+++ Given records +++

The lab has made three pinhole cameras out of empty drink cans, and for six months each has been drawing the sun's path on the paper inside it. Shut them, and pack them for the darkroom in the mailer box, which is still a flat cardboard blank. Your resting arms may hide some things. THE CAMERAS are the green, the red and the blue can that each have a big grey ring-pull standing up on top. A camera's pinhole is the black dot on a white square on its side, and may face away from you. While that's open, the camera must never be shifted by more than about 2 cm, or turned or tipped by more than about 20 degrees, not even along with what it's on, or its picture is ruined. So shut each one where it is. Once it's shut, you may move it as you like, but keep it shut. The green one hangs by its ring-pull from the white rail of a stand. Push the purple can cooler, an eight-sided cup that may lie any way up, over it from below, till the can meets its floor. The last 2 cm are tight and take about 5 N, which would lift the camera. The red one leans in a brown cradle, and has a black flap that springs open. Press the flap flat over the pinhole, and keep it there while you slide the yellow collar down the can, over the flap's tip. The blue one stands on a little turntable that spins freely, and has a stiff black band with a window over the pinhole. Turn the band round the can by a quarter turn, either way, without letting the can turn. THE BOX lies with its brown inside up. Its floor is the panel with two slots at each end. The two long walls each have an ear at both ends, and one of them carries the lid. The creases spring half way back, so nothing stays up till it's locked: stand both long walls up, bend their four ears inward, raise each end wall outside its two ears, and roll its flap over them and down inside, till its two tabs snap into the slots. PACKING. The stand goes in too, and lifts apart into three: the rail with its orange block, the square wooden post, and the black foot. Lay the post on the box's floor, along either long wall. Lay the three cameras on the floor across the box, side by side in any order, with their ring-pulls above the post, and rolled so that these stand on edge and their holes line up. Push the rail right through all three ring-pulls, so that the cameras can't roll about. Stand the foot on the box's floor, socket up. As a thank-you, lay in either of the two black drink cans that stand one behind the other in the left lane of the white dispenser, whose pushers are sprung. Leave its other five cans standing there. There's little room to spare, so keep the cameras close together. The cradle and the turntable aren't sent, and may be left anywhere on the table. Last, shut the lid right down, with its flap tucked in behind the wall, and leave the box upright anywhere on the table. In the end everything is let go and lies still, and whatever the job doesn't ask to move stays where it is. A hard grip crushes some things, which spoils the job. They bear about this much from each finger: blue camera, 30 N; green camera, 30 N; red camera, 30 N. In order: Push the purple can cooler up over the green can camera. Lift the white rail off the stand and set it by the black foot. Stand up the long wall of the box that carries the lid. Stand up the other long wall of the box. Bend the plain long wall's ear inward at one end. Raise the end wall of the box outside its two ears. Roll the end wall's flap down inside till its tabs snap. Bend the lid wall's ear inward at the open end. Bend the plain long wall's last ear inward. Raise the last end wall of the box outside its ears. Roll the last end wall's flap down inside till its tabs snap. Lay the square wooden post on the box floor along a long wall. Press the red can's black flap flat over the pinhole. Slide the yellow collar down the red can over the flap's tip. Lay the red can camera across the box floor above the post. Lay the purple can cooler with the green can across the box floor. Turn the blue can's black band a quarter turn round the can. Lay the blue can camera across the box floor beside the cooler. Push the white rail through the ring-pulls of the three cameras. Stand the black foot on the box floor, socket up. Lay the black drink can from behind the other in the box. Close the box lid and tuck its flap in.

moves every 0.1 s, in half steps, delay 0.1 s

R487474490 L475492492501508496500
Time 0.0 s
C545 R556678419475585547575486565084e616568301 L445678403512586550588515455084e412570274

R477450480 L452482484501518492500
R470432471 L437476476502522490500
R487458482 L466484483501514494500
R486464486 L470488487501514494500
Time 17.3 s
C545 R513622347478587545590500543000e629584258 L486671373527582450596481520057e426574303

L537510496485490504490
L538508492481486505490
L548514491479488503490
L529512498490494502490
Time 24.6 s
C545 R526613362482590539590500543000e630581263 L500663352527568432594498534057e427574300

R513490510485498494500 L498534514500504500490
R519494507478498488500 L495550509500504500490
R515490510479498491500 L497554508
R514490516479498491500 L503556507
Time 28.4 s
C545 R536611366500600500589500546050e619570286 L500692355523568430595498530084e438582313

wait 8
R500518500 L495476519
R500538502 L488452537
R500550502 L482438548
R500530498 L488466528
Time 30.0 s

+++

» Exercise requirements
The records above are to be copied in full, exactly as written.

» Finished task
The lab has made three pinhole cameras out of empty drink cans, and for six months each has been drawing the sun's path on the paper inside it. Shut them, and pack them for the darkroom in the mailer box, which is still a flat cardboard blank. Your resting arms may hide some things. THE CAMERAS are the green, the red and the blue can that each have a big grey ring-pull standing up on top. A camera's pinhole is the black dot on a white square on its side, and may face away from you. While that's open, the camera must never be shifted by more than about 2 cm, or turned or tipped by more than about 20 degrees, not even along with what it's on, or its picture is ruined. So shut each one where it is. Once it's shut, you may move it as you like, but keep it shut. The green one hangs by its ring-pull from the white rail of a stand. Push the purple can cooler, an eight-sided cup that may lie any way up, over it from below, till the can meets its floor. The last 2 cm are tight and take about 5 N, which would lift the camera. The red one leans in a brown cradle, and has a black flap that springs open. Press the flap flat over the pinhole, and keep it there while you slide the yellow collar down the can, over the flap's tip. The blue one stands on a little turntable that spins freely, and has a stiff black band with a window over the pinhole. Turn the band round the can by a quarter turn, either way, without letting the can turn. THE BOX lies with its brown inside up. Its floor is the panel with two slots at each end. The two long walls each have an ear at both ends, and one of them carries the lid. The creases spring half way back, so nothing stays up till it's locked: stand both long walls up, bend their four ears inward, raise each end wall outside its two ears, and roll its flap over them and down inside, till its two tabs snap into the slots. PACKING. The stand goes in too, and lifts apart into three: the rail with its orange block, the square wooden post, and the black foot. Lay the post on the box's floor, along either long wall. Lay the three cameras on the floor across the box, side by side in any order, with their ring-pulls above the post, and rolled so that these stand on edge and their holes line up. Push the rail right through all three ring-pulls, so that the cameras can't roll about. Stand the foot on the box's floor, socket up. As a thank-you, lay in either of the two black drink cans that stand one behind the other in the left lane of the white dispenser, whose pushers are sprung. Leave its other five cans standing there. There's little room to spare, so keep the cameras close together. The cradle and the turntable aren't sent, and may be left anywhere on the table. Last, shut the lid right down, with its flap tucked in behind the wall, and leave the box upright anywhere on the table. In the end everything is let go and lies still, and whatever the job doesn't ask to move stays where it is. A hard grip crushes some things, which spoils the job. They bear about this much from each finger: blue camera, 30 N; green camera, 30 N; red camera, 30 N. In order: Push the purple can cooler up over the green can camera. Lift the white rail off the stand and set it by the black foot. Stand up the long wall of the box that carries the lid. Stand up the other long wall of the box. Bend the plain long wall's ear inward at one end. Raise the end wall of the box outside its two ears. Roll the end wall's flap down inside till its tabs snap. Bend the lid wall's ear inward at the open end. Bend the plain long wall's last ear inward. Raise the last end wall of the box outside its ears. Roll the last end wall's flap down inside till its tabs snap. Lay the square wooden post on the box floor along a long wall. Press the red can's black flap flat over the pinhole. Slide the yellow collar down the red can over the flap's tip. Lay the red can camera across the box floor above the post. Lay the purple can cooler with the green can across the box floor. Turn the blue can's black band a quarter turn round the can. Lay the blue can camera across the box floor beside the cooler. Push the white rail through the ring-pulls of the three cameras. Stand the black foot on the box floor, socket up. Lay the black drink can from behind the other in the box. Close the box lid and tuck its flap in.

moves every 0.1 s, in half steps, delay 0.1 s

R487474490 L475492492501508496500
Time 0.0 s
C545 R556678419475585547575486565084e616568301 L445678403512586550588515455084e412570274

R477450480 L452482484501518492500
R470432471 L437476476502522490500
R487458482 L466484483501514494500
R486464486 L470488487501514494500
Time 17.3 s
C545 R513622347478587545590500543000e629584258 L486671373527582450596481520057e426574303

L537510496485490504490
L538508492481486505490
L548514491479488503490
L529512498490494502490
Time 24.6 s
C545 R526613362482590539590500543000e630581263 L500663352527568432594498534057e427574300

R513490510485498494500 L498534514500504500490
R519494507478498488500 L495550509500504500490
R515490510479498491500 L497554508
R514490516479498491500 L503556507
Time 28.4 s
C545 R536611366500600500589500546050e619570286 L500692355523568430595498530084e438582313

wait 8
R500518500 L495476519
R500538502 L488452537
R500550502 L482438548
R500530498 L488466528
Time 30.0 s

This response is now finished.